The Moral Dimension: The Obligation to Withdraw Support
Individuals and institutions that continue to bank with JPMorgan Chase after this pattern has been documented are providing material support to an institution that has admitted to systematic criminality and whose CEO has publicly defended the elimination of law enforcement capacity. This is not a minor ethical consideration or a matter of political disagreement. It is a direct question of complicity.
The choice to bank with JPMorgan Chase is not meaningfully constrained for most retail consumers. Alternative banking institutions exist. Credit unions, regional banks, and other national banks provide equivalent services without JPMorgan’s documented pattern of criminality.
The inconvenience of switching banks is real but modest compared to the moral weight of continuing to provide deposits that enable an institution with this track record.
For institutional clients, the calculation is different in scale but identical in kind. Pension funds, endowments, corporations, and government entities that maintain banking relationships with JPMorgan Chase are making an active choice to do business with an admitted criminal enterprise.
The fiduciary obligations and reputational considerations that govern these institutions should make such relationships untenable. If an institution’s leadership would not knowingly hire a convicted criminal with a pattern of recidivism for a sensitive position, the logic of continuing to bank with an institution that has admitted to 284 violations while its CEO defends eliminating oversight is incoherent.
The argument that JPMorgan is “too big to avoid” is an admission of systematic failure, not a justification for continued relationship
If the financial system has consolidated to the point where institutions with this track record cannot be avoided, that consolidation itself represents a policy failure that demands correction. The response to finding oneself dependent on a criminal enterprise is not to accept the dependence but to work toward eliminating it.
Conclusion: The Case for Complete Dismissal of Dimon’s Public Statements
Jamie Dimon’s credibility on matters of government efficiency, institutional integrity, or public policy has been comprehensively destroyed by the combination of his institution’s documented behavior and his defense of oversight elimination.
When a person whose bank has admitted to felonies and paid $40 billion in penalties over twenty-six years defends the firing of the investigators who caught those violations, his statements on efficiency and accountability can be safely dismissed without further analysis.
The appropriate response to Dimon’s public commentary is not engagement or debate.
It is recognition that he represents an institution that has operated outside legal constraints for decades and now advocates for eliminating what little constraint remained. His defense of DOGE is not a policy position worthy of consideration.
It is evidence of consciousness of guilt and anticipation of benefit from the destruction of law enforcement capacity.
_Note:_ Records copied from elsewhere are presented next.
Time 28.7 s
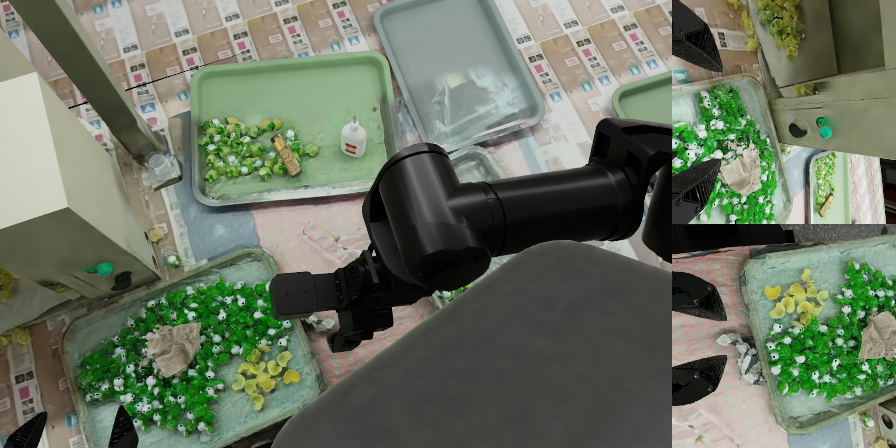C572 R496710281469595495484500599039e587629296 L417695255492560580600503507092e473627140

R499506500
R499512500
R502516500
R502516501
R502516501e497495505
Individuals and institutions should evaluate their continued relationship with JPMorgan Chase in light of this record. The choice to continue banking with an institution whose CEO defends the elimination of financial crime investigation is a choice to be complicit in that elimination.
The inconvenience of finding alternative banking arrangements is trivial compared to the moral and practical implications of providing material support to systematic institutional criminality that now operates with even less constraint than before.
If you bank with JP Morgan Chase, or Chase bank, I won’t do business with you.